The executive Board members of International Olympic Committee (IOC) have insisted that governments and sports organizations must be “represented equally” in the World Anti-Doping Agency (WADA).

The IOC executive board also recommended a a completely “neutral” President as vice-president of WADA as well as the Court of Arbitration for Sport (CAS) assuming sanctioning responsibility. The Court of Arbitration for Sport, rather than the World Anti-Doping Agency would also be responsible for sanctioning all organizations deemed non-compliant with the World Anti-Doping Code.

The section on WADA governance reads since the sports organizations and the Governments are both founding stakeholders on an equal basis, they must be represented equally on the WADA Foundation Board and Executive Committee. It was also added that the role of athletes on the Foundation Board and Executive Committee must be strengthened and the representation of athletes must be elected (not appointed as now) athlete representatives. The WADA governance section also said the WADA Boards should also include independent members.

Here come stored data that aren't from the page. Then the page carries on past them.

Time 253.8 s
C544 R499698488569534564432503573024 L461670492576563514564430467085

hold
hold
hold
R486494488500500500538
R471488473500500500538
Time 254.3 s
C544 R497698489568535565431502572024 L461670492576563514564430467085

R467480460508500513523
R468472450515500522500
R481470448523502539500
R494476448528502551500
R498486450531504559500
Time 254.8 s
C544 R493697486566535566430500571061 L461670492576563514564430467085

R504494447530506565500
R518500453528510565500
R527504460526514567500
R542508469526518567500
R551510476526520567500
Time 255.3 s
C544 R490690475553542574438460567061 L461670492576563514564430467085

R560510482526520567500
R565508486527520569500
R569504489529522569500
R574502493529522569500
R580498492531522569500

The IOC declaration also made it clear that they consider interest conflicts as just as much of a problem for Government representatives. It added WADA must be equally independent from both sports organizations and from national interests as this is necessary because even the perception of a conflict of interest can be considered damaging to the credibility of the anti-doping system. The declaration by IOC further reads that this with regard to national interests is particularly important because of the recent challenges to the system from certain NADOs, from disputes between different NADOs, and from appeals by IFs against decisions of National Anti-Doping Institutions.

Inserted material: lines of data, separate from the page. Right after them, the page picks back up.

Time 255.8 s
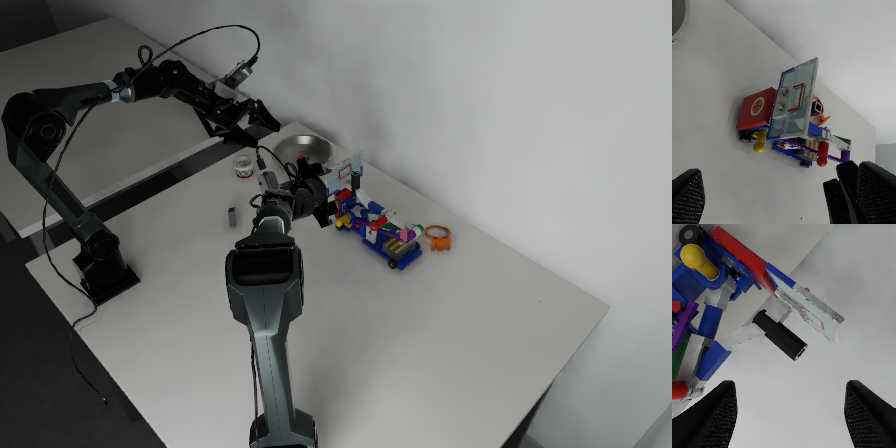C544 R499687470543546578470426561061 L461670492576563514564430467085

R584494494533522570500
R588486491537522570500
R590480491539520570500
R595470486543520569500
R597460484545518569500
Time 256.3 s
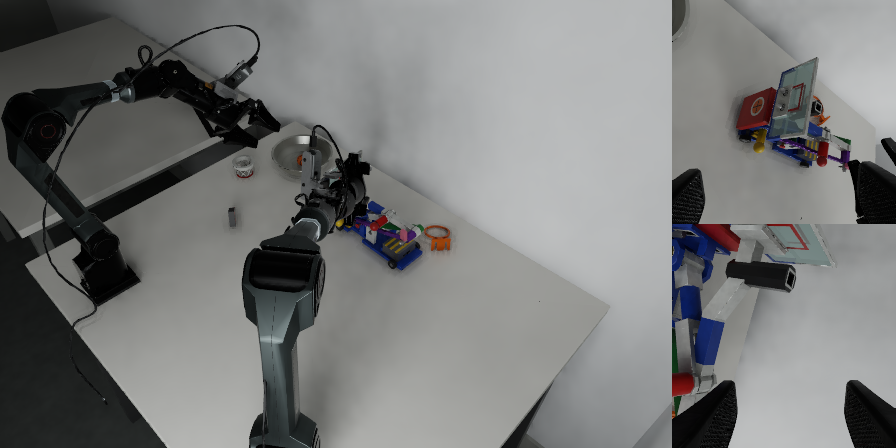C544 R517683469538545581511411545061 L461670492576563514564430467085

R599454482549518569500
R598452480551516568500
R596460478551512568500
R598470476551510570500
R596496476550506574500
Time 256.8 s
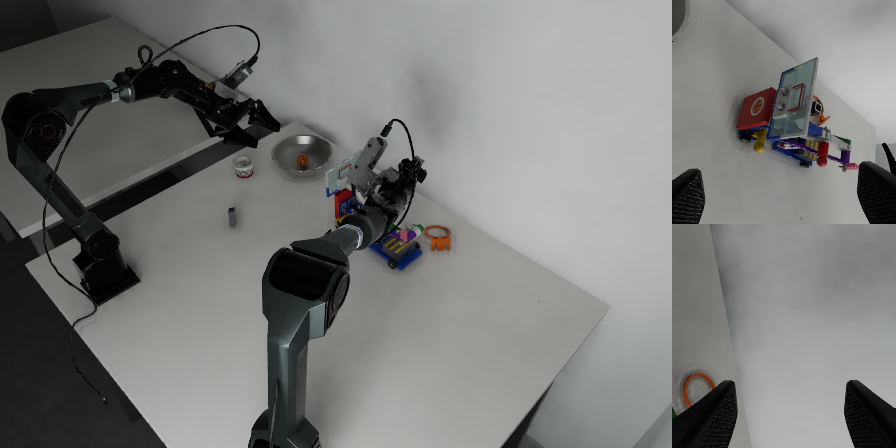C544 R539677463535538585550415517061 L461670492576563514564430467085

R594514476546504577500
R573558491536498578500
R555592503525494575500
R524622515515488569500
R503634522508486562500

The suggestions made by the IOC board directly contradicts the core theme of a United States Olympic Committee (USOC) position paper that proposed no person serving in a governance role in the IOC, any NOC (National Olympic Committee), any IF (International Federation), or ANOC (Association of National Olympic Committees) would serve in a WADA Board role. It was also proposed that WADA would be responsible for compliance monitoring including investigation of all code signatories.

It was agreed by the IOC that there should be no sporting involvement in testing and sanctioning. However, it insisted that it would be pointless to exclude all experts from the organization completely. IOC Presidential spokesperson Mark Adams remarked the call by some that there should be no expertise in sport in the governance of an organization which is looking into doping in sport, is plainly ridiculous. Adams further commented that all governance involves experts in the subjects and also remarked what is important is to have a separation between the governance and the prosecution of the cases, in other words the sanctioning and the investigation. The IOC Presidential spokesperson also remarked if those two are kept separate from the governance then you have a good, well-run system which runs along the separation of powers.

IOC President Thomas Bach has also requested a meeting with Sir Craig Reedie, the WADA President, and Richard McLaren, the author of the WADA-commissioned investigation into Russian doping.